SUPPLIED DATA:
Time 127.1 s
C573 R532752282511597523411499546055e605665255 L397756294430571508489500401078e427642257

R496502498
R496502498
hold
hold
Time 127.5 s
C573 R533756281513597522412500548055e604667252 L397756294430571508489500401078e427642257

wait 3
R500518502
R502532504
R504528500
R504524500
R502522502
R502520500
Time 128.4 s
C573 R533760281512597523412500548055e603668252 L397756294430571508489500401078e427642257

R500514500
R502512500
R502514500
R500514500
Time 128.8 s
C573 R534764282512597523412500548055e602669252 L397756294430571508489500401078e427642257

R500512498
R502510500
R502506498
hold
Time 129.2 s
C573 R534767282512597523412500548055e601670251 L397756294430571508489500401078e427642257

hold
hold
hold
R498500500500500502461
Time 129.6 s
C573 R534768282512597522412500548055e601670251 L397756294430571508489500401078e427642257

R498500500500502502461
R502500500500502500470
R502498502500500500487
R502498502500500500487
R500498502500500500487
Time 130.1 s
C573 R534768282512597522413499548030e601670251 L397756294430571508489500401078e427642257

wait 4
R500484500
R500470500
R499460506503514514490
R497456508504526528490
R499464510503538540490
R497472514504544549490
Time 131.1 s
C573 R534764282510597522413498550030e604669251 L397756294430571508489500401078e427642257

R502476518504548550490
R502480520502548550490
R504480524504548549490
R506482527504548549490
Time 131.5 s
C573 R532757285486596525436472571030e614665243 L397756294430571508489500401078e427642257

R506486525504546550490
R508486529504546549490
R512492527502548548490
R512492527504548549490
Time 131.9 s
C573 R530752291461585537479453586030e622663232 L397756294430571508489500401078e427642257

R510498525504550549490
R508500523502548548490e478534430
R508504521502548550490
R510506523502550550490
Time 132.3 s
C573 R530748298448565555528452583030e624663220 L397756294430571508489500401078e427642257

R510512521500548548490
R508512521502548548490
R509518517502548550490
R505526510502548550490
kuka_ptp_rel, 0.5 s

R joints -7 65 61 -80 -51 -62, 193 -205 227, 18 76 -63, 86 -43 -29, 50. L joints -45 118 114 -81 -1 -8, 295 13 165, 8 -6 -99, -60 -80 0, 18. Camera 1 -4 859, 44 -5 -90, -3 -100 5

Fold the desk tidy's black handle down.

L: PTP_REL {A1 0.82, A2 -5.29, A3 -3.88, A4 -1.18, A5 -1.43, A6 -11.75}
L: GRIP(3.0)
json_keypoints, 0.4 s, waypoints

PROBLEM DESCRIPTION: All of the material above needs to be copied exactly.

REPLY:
Time 127.1 s
C573 R532752282511597523411499546055e605665255 L397756294430571508489500401078e427642257

R496502498
R496502498
hold
hold
Time 127.5 s
C573 R533756281513597522412500548055e604667252 L397756294430571508489500401078e427642257

wait 3
R500518502
R502532504
R504528500
R504524500
R502522502
R502520500
Time 128.4 s
C573 R533760281512597523412500548055e603668252 L397756294430571508489500401078e427642257

R500514500
R502512500
R502514500
R500514500
Time 128.8 s
C573 R534764282512597523412500548055e602669252 L397756294430571508489500401078e427642257

R500512498
R502510500
R502506498
hold
Time 129.2 s
C573 R534767282512597523412500548055e601670251 L397756294430571508489500401078e427642257

hold
hold
hold
R498500500500500502461
Time 129.6 s
C573 R534768282512597522412500548055e601670251 L397756294430571508489500401078e427642257

R498500500500502502461
R502500500500502500470
R502498502500500500487
R502498502500500500487
R500498502500500500487
Time 130.1 s
C573 R534768282512597522413499548030e601670251 L397756294430571508489500401078e427642257

wait 4
R500484500
R500470500
R499460506503514514490
R497456508504526528490
R499464510503538540490
R497472514504544549490
Time 131.1 s
C573 R534764282510597522413498550030e604669251 L397756294430571508489500401078e427642257

R502476518504548550490
R502480520502548550490
R504480524504548549490
R506482527504548549490
Time 131.5 s
C573 R532757285486596525436472571030e614665243 L397756294430571508489500401078e427642257

R506486525504546550490
R508486529504546549490
R512492527502548548490
R512492527504548549490
Time 131.9 s
C573 R530752291461585537479453586030e622663232 L397756294430571508489500401078e427642257

R510498525504550549490
R508500523502548548490e478534430
R508504521502548550490
R510506523502550550490
Time 132.3 s
C573 R530748298448565555528452583030e624663220 L397756294430571508489500401078e427642257

R510512521500548548490
R508512521502548548490
R509518517502548550490
R505526510502548550490
kuka_ptp_rel, 0.5 s

R joints -7 65 61 -80 -51 -62, 193 -205 227, 18 76 -63, 86 -43 -29, 50. L joints -45 118 114 -81 -1 -8, 295 13 165, 8 -6 -99, -60 -80 0, 18. Camera 1 -4 859, 44 -5 -90, -3 -100 5

Fold the desk tidy's black handle down.

L: PTP_REL {A1 0.82, A2 -5.29, A3 -3.88, A4 -1.18, A5 -1.43, A6 -11.75}
L: GRIP(3.0)
json_keypoints, 0.4 s, waypoints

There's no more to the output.